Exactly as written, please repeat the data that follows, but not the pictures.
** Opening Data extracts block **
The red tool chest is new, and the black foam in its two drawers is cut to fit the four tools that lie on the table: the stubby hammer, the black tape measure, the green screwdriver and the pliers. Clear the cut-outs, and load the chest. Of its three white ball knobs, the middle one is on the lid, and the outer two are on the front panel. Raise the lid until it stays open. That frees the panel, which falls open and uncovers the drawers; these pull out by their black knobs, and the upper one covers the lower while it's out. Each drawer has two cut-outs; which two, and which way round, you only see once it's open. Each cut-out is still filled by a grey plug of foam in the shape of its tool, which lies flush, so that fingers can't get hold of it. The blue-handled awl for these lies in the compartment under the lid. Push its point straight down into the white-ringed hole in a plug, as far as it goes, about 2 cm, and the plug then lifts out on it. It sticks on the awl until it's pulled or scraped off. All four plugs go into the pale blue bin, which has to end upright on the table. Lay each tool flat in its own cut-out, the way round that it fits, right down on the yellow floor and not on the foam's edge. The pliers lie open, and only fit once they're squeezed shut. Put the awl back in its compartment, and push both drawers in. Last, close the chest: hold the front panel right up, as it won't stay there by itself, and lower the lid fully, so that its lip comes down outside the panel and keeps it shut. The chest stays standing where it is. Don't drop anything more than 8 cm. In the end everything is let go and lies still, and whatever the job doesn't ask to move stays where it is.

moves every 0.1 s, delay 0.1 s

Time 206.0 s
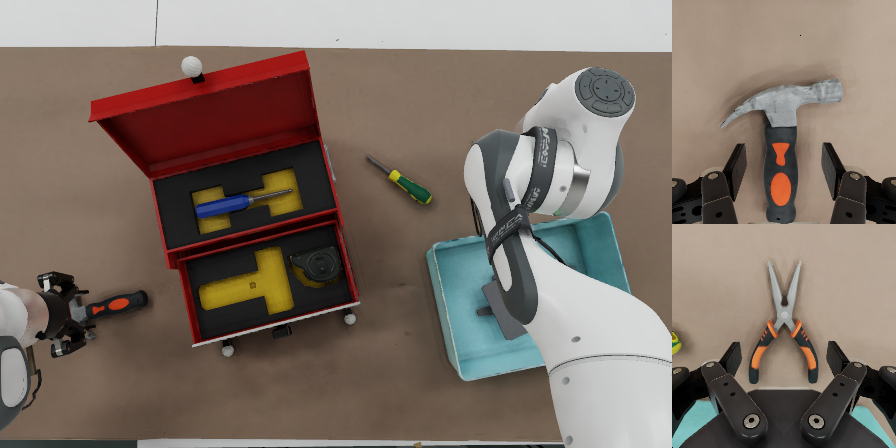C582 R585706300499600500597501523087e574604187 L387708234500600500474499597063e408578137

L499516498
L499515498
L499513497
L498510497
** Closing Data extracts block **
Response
The red tool chest is new, and the black foam in its two drawers is cut to fit the four tools that lie on the table: the stubby hammer, the black tape measure, the green screwdriver and the pliers. Clear the cut-outs, and load the chest. Of its three white ball knobs, the middle one is on the lid, and the outer two are on the front panel. Raise the lid until it stays open. That frees the panel, which falls open and uncovers the drawers; these pull out by their black knobs, and the upper one covers the lower while it's out. Each drawer has two cut-outs; which two, and which way round, you only see once it's open. Each cut-out is still filled by a grey plug of foam in the shape of its tool, which lies flush, so that fingers can't get hold of it. The blue-handled awl for these lies in the compartment under the lid. Push its point straight down into the white-ringed hole in a plug, as far as it goes, about 2 cm, and the plug then lifts out on it. It sticks on the awl until it's pulled or scraped off. All four plugs go into the pale blue bin, which has to end upright on the table. Lay each tool flat in its own cut-out, the way round that it fits, right down on the yellow floor and not on the foam's edge. The pliers lie open, and only fit once they're squeezed shut. Put the awl back in its compartment, and push both drawers in. Last, close the chest: hold the front panel right up, as it won't stay there by itself, and lower the lid fully, so that its lip comes down outside the panel and keeps it shut. The chest stays standing where it is. Don't drop anything more than 8 cm. In the end everything is let go and lies still, and whatever the job doesn't ask to move stays where it is.

moves every 0.1 s, delay 0.1 s

Time 206.0 s
C582 R585706300499600500597501523087e574604187 L387708234500600500474499597063e408578137

L499516498
L499515498
L499513497
L498510497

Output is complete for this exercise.